It's about time! Time as a parameter for lexical and syntactic processing: an eye-tracking-while-listening investigation

Abstract

We examined the time-course of lexical activation, deactivation, and the syntactic operation of dependency linking during the online processing of object-relative sentence constructions using eye-tracking-while-listening. We explored how manipulating temporal aspects of the language input affects the tight lexical and syntactic temporal constraints found in sentence processing. The three temporal manipulations were (1) increasing the duration of the direct object noun, (2) adding the disfluency uh after the noun, and (3) replacing the disfluency with a silent pause. The findings from this experiment revealed that the disfluent and silence temporal manipulations enhanced the processing of subject and object noun phrases by modulating activation and deactivation. The manipulations also changed the time-course of dependency linking (increased reactivation of the direct object). The modulated activation dynamics of these lexical items are thought to play a role in mitigating interference and suggest that deactivation plays a beneficial role in complex sentence processing.

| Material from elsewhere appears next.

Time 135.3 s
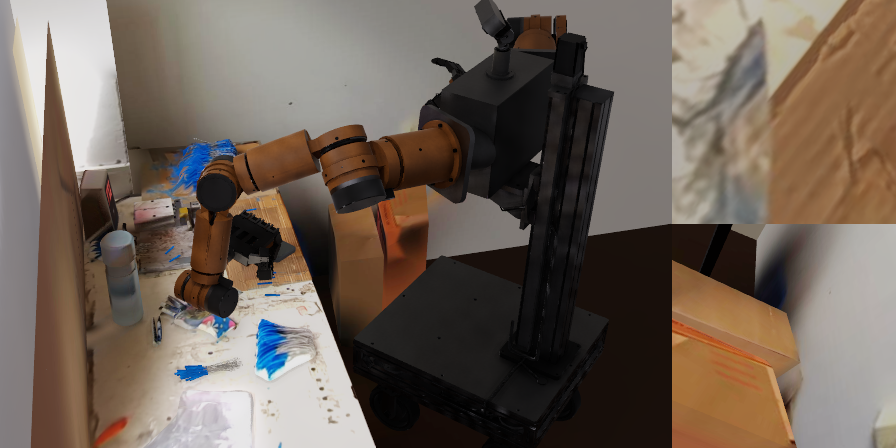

Keywords: Sentence processing; lexical activation; lexical deactivation; syntactic reactivation; temporal manipulation.

Figure 1.

Example waveforms of stimuli showing the control condition and temporal manipulations (disfluent, silence, and stretch).

Figure 2.

Procedure used in each trial of the experiment. The example display presents the direct object noun (e.g. clown), the second noun (e.g. elf), and two distractors (e.g. princess and stewardess). Auditory sentences began after a 1500 ms preview of the display.

Figure 3.

Mean gaze to N1 (the first noun), N2 (second noun), and two distractor images averaged across condition as a function of time beginning at the auditory onset of N1. Windows of interest (1 and 2) are outlined in black. Error bars (shaded areas) are within-subject 95% confidence intervals.

Figure 4.

Time window 1 (black box): Mean gaze trajectories and standard error (grey error ribbons) to N1 (red line) and N2 (blue line) in each condition: Control (top-left), Stretch (top-right), Disfluent (bottom-left), and Silence (bottom-right).

Figure 5.

Initial lexical processing of the displaced object (N1). Model fit (lines) of the gaze data (shapes are means for the 4 conditions; error bars are standard errors) from the onset of N1 (Time window 1).

Figure 6.

Syntactic reactivation of the displaced object (N1) and deactivation of N2. Model fit (dashed lines) of the observed gaze data (coloured lines are means; shaded ribbons are standard errors) from the onset of the main verb (Time window 2). Blue shaded regions indicate time span of significant clusters (p <.05).

Figure 7.

Results of cluster-based permutation analyses on initial N1 processing. This figure shows the mean probability of fixating on N1 and standard error (grey error ribbons) in each comparison: control vs stretch (A), control vs disfluent (B), and control vs silent (C). Blue shaded regions represent the time span for each significant cluster (p <.05).

Figure 8.

N2 processing. Model fit (lines) of the gaze data (shapes are means for the 4 conditions; error bars are standard errors) from the onset of N2.

Figure 9.

Results of cluster-based permutation analyses on N2 processing. This figure shows the mean probability of fixating on N2 and standard error (grey error ribbons) in each comparison: control vs stretch (A), control vs disfluent (B), and control vs silent (C). Blue shaded regions represent the time span for each significant cluster (p <.05).

Figure 10.

Overlays of the time course of activation of N1 (left) and N2 (right) for the control and disfluent conditions (solid line and dashed line, respectively) showing enhanced activation and deactivation for the disfluent condition as compared to the control condition. Grey ribbons indicate standard error.